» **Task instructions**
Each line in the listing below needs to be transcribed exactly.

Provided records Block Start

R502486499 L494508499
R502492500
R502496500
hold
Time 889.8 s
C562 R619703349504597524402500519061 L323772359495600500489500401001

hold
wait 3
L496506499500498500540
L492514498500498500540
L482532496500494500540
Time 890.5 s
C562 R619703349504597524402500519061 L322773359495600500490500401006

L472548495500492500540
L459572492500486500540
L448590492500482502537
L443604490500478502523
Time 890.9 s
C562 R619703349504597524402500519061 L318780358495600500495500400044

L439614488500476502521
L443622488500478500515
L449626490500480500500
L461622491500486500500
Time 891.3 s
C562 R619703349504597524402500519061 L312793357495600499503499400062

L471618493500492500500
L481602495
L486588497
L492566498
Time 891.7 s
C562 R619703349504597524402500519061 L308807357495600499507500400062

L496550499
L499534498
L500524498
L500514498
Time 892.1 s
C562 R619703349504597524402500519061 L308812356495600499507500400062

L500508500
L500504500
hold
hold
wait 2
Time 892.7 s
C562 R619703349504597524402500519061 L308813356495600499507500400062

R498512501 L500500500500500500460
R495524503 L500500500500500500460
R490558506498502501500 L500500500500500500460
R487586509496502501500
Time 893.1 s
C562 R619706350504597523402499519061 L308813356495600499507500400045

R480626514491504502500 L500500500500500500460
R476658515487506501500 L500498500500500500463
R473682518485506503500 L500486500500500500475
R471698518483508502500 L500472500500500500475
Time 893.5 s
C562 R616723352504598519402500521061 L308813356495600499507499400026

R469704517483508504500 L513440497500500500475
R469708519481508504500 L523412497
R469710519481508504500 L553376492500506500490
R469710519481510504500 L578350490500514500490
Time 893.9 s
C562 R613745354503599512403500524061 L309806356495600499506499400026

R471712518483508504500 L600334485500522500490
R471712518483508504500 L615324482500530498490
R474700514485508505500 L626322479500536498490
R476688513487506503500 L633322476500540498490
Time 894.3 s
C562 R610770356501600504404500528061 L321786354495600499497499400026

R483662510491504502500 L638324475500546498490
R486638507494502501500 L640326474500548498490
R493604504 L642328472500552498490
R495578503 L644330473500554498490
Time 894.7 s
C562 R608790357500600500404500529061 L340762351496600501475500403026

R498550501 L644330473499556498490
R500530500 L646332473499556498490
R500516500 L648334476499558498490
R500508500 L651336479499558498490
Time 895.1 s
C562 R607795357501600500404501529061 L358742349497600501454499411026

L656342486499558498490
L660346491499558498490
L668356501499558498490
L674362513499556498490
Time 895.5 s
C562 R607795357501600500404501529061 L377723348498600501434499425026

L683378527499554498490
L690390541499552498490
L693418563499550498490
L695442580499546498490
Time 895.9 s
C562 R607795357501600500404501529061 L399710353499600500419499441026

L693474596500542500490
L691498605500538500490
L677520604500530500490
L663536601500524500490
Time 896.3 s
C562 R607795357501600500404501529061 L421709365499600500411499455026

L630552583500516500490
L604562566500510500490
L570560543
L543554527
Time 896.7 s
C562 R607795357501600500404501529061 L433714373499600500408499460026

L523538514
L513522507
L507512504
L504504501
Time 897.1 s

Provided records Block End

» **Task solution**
R502486499 L494508499
R502492500
R502496500
hold
Time 889.8 s
C562 R619703349504597524402500519061 L323772359495600500489500401001

hold
wait 3
L496506499500498500540
L492514498500498500540
L482532496500494500540
Time 890.5 s
C562 R619703349504597524402500519061 L322773359495600500490500401006

L472548495500492500540
L459572492500486500540
L448590492500482502537
L443604490500478502523
Time 890.9 s
C562 R619703349504597524402500519061 L318780358495600500495500400044

L439614488500476502521
L443622488500478500515
L449626490500480500500
L461622491500486500500
Time 891.3 s
C562 R619703349504597524402500519061 L312793357495600499503499400062

L471618493500492500500
L481602495
L486588497
L492566498
Time 891.7 s
C562 R619703349504597524402500519061 L308807357495600499507500400062

L496550499
L499534498
L500524498
L500514498
Time 892.1 s
C562 R619703349504597524402500519061 L308812356495600499507500400062

L500508500
L500504500
hold
hold
wait 2
Time 892.7 s
C562 R619703349504597524402500519061 L308813356495600499507500400062

R498512501 L500500500500500500460
R495524503 L500500500500500500460
R490558506498502501500 L500500500500500500460
R487586509496502501500
Time 893.1 s
C562 R619706350504597523402499519061 L308813356495600499507500400045

R480626514491504502500 L500500500500500500460
R476658515487506501500 L500498500500500500463
R473682518485506503500 L500486500500500500475
R471698518483508502500 L500472500500500500475
Time 893.5 s
C562 R616723352504598519402500521061 L308813356495600499507499400026

R469704517483508504500 L513440497500500500475
R469708519481508504500 L523412497
R469710519481508504500 L553376492500506500490
R469710519481510504500 L578350490500514500490
Time 893.9 s
C562 R613745354503599512403500524061 L309806356495600499506499400026

R471712518483508504500 L600334485500522500490
R471712518483508504500 L615324482500530498490
R474700514485508505500 L626322479500536498490
R476688513487506503500 L633322476500540498490
Time 894.3 s
C562 R610770356501600504404500528061 L321786354495600499497499400026

R483662510491504502500 L638324475500546498490
R486638507494502501500 L640326474500548498490
R493604504 L642328472500552498490
R495578503 L644330473500554498490
Time 894.7 s
C562 R608790357500600500404500529061 L340762351496600501475500403026

R498550501 L644330473499556498490
R500530500 L646332473499556498490
R500516500 L648334476499558498490
R500508500 L651336479499558498490
Time 895.1 s
C562 R607795357501600500404501529061 L358742349497600501454499411026

L656342486499558498490
L660346491499558498490
L668356501499558498490
L674362513499556498490
Time 895.5 s
C562 R607795357501600500404501529061 L377723348498600501434499425026

L683378527499554498490
L690390541499552498490
L693418563499550498490
L695442580499546498490
Time 895.9 s
C562 R607795357501600500404501529061 L399710353499600500419499441026

L693474596500542500490
L691498605500538500490
L677520604500530500490
L663536601500524500490
Time 896.3 s
C562 R607795357501600500404501529061 L421709365499600500411499455026

L630552583500516500490
L604562566500510500490
L570560543
L543554527
Time 896.7 s
C562 R607795357501600500404501529061 L433714373499600500408499460026

L523538514
L513522507
L507512504
L504504501
Time 897.1 s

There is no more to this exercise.